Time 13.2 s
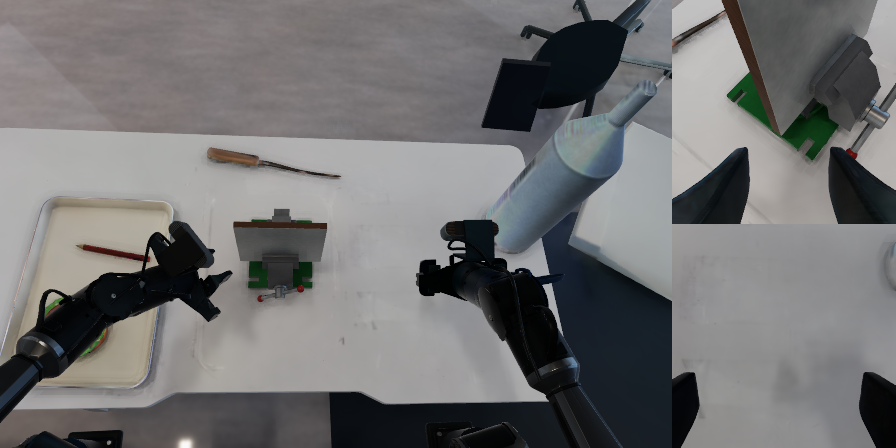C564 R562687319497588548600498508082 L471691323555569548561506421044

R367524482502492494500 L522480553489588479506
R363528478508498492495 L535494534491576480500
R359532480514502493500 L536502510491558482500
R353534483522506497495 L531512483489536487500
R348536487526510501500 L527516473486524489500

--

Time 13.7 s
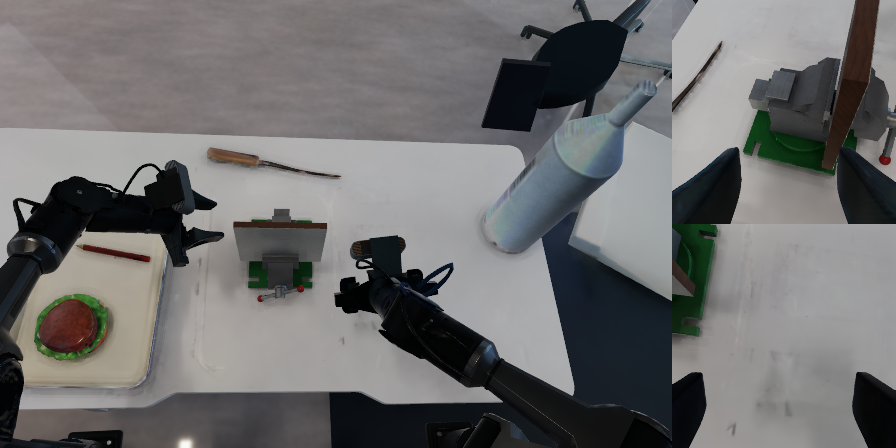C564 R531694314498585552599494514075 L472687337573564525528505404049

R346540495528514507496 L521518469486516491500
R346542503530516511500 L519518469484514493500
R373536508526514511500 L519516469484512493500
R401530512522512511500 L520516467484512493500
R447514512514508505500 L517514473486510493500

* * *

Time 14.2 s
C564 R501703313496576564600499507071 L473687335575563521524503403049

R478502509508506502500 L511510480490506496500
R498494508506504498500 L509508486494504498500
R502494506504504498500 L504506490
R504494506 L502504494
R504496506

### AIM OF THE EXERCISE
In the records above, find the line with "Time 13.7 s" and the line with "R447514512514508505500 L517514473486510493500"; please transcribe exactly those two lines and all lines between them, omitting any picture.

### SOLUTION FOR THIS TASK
Time 13.7 s
C564 R531694314498585552599494514075 L472687337573564525528505404049

R346540495528514507496 L521518469486516491500
R346542503530516511500 L519518469484514493500
R373536508526514511500 L519516469484512493500
R401530512522512511500 L520516467484512493500
R447514512514508505500 L517514473486510493500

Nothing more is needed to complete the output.